L'or n'est pas toujours transporté par les pays voisins. Ceux qui ont des connexions et des moyens peuvent le faire sortir clandestinement du Burkina Faso via l'aéroport international de Ouagadougou, a déclaré à Reuters un ancien trafiquant d'or ayant des années d'expérience en Afrique occidentale.
 
Les réseaux de trafic d'or, aidés par des fonctionnaires corrompus, acheminent l'or hors du pays par voie aérienne, a répondu Evariste Somda, un douanier burkinabé de premier plan. Ce flux prive le pays de millions de dollars de recettes et les douaniers essaient de l'endiguer, a-t-il dit.
 
L'International Crisis Group, un groupe de réflexion basé à Bruxelles, a appelé la semaine dernière les Émirats arabes unis à renforcer la réglementation pour empêcher que le commerce de l'or soit utilisé pour financer le terrorisme. Un haut responsable des Émirats arabes unis a déclaré que le pays maintient une réglementation solide et conforme aux normes internationales.
 
OPÉRATION FIREESTORM
 
Le gouvernement du Burkina Faso a essayé de contenir les militants.
En janvier, selon les mineurs, l'armée a largué des tracts d'hélicoptères demandant aux mineurs de quitter les sites autour de Kabonga. Le mois suivant, l'armée a déclaré que ses forces avaient tué une trentaine de combattants lors de frappes aériennes et d'opérations au sol dans la région.
 
Le gouvernement a interdit l'exploitation minière à petite échelle dans l'est et une grande partie du nord du Burkina Faso, et les troupes gouvernementales ont lancé une offensive de six semaines, baptisée Opération Firestorm, pour rétablir l'autorité de l'État dans l'est. Le 12 avril, le général Moise Miningou, chef des forces armées du Burkina Faso, a déclaré lors d'une conférence de presse : "Notre mission est accomplie."
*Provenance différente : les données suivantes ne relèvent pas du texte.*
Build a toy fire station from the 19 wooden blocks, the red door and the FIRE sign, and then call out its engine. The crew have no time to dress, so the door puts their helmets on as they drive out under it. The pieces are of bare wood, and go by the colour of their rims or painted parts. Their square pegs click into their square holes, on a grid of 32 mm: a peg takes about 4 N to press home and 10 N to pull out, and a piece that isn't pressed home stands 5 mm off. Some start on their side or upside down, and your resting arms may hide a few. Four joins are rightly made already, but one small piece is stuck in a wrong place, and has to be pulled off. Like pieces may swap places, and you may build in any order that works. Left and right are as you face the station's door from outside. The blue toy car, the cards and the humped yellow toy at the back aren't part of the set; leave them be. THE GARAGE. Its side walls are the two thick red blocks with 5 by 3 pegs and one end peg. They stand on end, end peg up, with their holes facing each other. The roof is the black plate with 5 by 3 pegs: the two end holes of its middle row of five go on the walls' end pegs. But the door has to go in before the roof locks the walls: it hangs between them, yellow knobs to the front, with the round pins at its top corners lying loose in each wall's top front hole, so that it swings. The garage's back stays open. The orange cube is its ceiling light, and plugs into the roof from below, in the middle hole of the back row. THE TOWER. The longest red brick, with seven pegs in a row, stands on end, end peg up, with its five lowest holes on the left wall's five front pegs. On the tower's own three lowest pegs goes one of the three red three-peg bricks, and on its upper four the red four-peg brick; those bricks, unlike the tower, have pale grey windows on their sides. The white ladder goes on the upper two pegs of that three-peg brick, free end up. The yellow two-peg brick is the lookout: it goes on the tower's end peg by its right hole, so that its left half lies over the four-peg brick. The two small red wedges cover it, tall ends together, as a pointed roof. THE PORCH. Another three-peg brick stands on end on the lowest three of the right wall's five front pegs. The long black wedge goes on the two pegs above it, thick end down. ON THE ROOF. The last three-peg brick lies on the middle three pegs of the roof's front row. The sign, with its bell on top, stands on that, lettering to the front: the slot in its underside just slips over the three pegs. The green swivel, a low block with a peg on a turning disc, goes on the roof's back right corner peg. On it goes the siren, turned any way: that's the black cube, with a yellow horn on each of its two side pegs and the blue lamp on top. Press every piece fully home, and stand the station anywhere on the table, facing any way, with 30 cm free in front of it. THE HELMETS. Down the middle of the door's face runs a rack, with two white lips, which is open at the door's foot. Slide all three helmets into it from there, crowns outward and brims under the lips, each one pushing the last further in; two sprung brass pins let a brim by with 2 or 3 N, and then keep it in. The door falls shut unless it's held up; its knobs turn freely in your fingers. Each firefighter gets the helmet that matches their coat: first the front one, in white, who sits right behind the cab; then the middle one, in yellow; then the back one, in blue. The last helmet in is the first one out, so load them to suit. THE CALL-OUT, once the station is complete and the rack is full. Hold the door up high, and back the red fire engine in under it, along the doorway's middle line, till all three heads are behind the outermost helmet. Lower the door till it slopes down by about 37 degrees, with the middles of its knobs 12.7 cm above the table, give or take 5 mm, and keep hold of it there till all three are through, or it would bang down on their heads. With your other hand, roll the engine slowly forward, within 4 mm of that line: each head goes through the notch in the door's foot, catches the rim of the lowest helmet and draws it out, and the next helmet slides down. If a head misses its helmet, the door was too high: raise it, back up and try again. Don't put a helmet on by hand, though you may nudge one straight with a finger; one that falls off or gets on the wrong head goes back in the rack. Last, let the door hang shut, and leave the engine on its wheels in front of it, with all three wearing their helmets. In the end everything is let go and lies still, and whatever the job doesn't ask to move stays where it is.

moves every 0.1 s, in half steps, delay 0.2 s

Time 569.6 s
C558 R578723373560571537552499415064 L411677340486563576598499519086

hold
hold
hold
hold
Dans le Nord, le gouvernement a lancé en mai un effort similaire, l'opération Uprooting, qui est toujours en cours.
 
Mais plus de 500 morts ont été enregistrées dans les violences liées aux groupes djihadistes dans les deux régions depuis juin.
 
En septembre, les combattants islamistes occupaient au moins 15 mines dans l'est du pays, ce qui leur donnait le contrôle direct de la production et des ventes, a déclaré Mahamadou Savadogo, un consultant en sécurité et ancien gendarme burkinabé qui mène des recherches sur l'insurrection.
 
Malgré les interdictions gouvernementales, l'exploitation minière se poursuit dans les régions où les islamistes opèrent : En octobre, 20 personnes ont été tuées lors d'une attaque perpétrée par des djihadistes présumés sur un site minier aurifère informel dans la province de Soum, dans le nord du pays, selon des sources de sécurité.
 
Aujourd'hui, il n'est pas clair qui contrôle Kabonga, la mine près de la réserve riche en faune
sauvage du Sahel.
 
"La forêt de Kabonga est immense ", a déclaré le ministre de la Sécurité Ousseni Compaoré à Reuters en juin. "Nous ne pouvons pas exclure l'idée que certains se soient retirés et cachés pour pouvoir revenir plus tard."